Bases: lightning.Callback

Implements Exponential Moving Averaging (EMA).

When training a model, this callback will maintain moving averages of the trained parameters. When evaluating, we use the moving averages copy of the trained parameters. When saving, we save an additional set of parameters with the prefix ema.

Parameters:
  • decay – The exponential decay used when calculating the moving average. Has to be between 0-1.

  • validate_original_weights – Validate the original weights, as apposed to the EMA weights.

  • every_n_steps – Apply EMA every N steps.

  • cpu_offload – Offload weights to CPU.

on_fit_start(trainer: lightning.pytorch.Trainer, pl_module: lightning.pytorch.LightningModule) None
on_load_checkpoint(trainer: lightning.pytorch.Trainer, pl_module: lightning.pytorch.LightningModule, checkpoint: Dict[str, Any]) None

load the checkpoint

TODO: fix: adapt from NeMo in ckpt callback

on_test_end(trainer: lightning.pytorch.Trainer, pl_module: lightning.pytorch.LightningModule) None

swap the model weights back to the original weights

on_test_start(trainer: lightning.pytorch.Trainer, pl_module: lightning.pytorch.LightningModule) None

swap the model weights to the EMA weights

on_validation_end(trainer: lightning.pytorch.Trainer, pl_module: lightning.pytorch.LightningModule) None

swap the model weights back to the original weights

on_validation_start(trainer: lightning.pytorch.Trainer, pl_module: lightning.pytorch.LightningModule) None

swap the model weights to the EMA weights

save_ema_model(trainer: lightning.pytorch.Trainer)

Saves an EMA copy of the model + EMA optimizer states for resume.

save_original_optimizer_state(trainer: lightning.pytorch.Trainer)
swap_model_weights(trainer: lightning.pytorch.Trainer, saving_ema_model: bool = False)

switch model weights

cpu_offload = False
decay
every_n_steps = 1
validate_original_weights = False
class MolecularDiffusion.modules.models.tabasco.callbacks.ema.EMAOptimizer(optimizer: torch.optim.Optimizer, device: torch.device, decay: float = 0.9999, every_n_steps: int = 1, current_step: int = 0)
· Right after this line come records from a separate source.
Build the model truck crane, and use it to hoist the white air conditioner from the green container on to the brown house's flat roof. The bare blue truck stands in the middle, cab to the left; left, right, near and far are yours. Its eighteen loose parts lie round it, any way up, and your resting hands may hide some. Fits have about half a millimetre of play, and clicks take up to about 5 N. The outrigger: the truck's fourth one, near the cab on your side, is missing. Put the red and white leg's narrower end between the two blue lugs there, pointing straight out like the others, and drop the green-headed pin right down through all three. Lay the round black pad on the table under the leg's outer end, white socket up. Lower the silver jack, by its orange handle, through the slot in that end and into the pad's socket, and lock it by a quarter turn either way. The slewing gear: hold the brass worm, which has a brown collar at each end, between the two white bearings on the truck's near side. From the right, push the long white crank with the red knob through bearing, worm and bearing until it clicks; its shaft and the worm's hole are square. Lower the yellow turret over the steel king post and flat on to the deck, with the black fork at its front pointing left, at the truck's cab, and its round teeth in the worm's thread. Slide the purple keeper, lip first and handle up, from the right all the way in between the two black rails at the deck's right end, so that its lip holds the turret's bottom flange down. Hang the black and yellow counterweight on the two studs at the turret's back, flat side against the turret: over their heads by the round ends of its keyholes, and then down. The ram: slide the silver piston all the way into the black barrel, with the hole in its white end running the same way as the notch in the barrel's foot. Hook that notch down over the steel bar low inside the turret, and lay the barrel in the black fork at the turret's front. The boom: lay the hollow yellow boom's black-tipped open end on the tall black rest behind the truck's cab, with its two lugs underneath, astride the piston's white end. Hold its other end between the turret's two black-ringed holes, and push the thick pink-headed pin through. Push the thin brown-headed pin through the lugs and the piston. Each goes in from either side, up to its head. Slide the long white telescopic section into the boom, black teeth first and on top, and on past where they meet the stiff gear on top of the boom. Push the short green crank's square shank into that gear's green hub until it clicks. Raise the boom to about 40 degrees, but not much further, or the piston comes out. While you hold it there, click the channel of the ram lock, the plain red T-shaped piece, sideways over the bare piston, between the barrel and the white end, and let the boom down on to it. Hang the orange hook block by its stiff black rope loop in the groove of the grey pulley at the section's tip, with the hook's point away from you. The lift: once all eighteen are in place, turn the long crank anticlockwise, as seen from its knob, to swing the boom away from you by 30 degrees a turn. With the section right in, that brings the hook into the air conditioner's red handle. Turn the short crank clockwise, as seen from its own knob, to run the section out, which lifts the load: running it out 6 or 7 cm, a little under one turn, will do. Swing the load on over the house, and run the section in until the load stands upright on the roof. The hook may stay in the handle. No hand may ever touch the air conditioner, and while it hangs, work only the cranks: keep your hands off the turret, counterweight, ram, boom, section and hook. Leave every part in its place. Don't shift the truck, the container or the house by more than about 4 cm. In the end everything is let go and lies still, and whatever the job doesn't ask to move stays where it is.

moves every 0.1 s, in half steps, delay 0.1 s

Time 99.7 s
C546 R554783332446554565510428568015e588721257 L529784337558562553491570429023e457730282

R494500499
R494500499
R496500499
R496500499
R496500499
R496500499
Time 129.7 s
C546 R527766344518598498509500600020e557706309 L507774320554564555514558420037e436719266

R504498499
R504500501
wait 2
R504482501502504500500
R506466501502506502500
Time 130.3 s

Bases: torch.optim.Optimizer

EMAOptimizer is a wrapper for torch.optim.Optimizer that computes Exponential Moving Average of parameters registered in the optimizer.

EMA parameters are automatically updated after every step of the optimizer with the following formula:

ema_weight = decay * ema_weight + (1 - decay) * training_weight

To access EMA parameters, use swap_ema_weights() context manager to perform a temporary in-place swap of regular parameters with EMA parameters.

Notes

  • EMAOptimizer is not compatible with APEX AMP O2.

Parameters:
Returns:

returns an instance of torch.optim.Optimizer that computes EMA of parameters

Example

model = Model().to(device) opt = torch.optim.Adam(model.parameters())

opt = EMAOptimizer(opt, device, 0.9999)

for epoch in range(epochs):

training_loop(model, opt)

regular_eval_accuracy = evaluate(model)

with opt.swap_ema_weights():

ema_eval_accuracy = evaluate(model)

add_param_group(param_group)
all_parameters() Iterable[torch.Tensor]
join()
load_state_dict(state_dict)
state_dict()
step(closure=None, grad_scaler=None, **kwargs)
swap_ema_weights(enabled: bool = True)

A context manager to in-place swap regular parameters with EMA parameters. It swaps back to the original regular parameters on context manager exit.

Parameters:

enabled (bool) – whether the swap should be performed

swap_tensors(tensor1, tensor2)

swap two tensors

switch_main_parameter_weights(saving_ema_model: bool = False)

switch the main parameter weights

update()

update the EMA weights depending on the device

current_step = 0
decay = 0.9999
device
ema_params = ()
every_n_steps = 1
first_iteration = True
in_saving_ema_model_context = False
optimizer
rebuild_ema_params = True
save_original_optimizer_state = False
stream = None
thread = None
MolecularDiffusion.modules.models.tabasco.callbacks.ema.ema_update(ema_model_tuple, current_model_tuple, decay)

update the EMA weights

MolecularDiffusion.modules.models.tabasco.callbacks.ema.run_ema_update_cpu(ema_model_tuple, current_model_tuple, decay, pre_sync_stream=None)

update the EMA weights on the CPU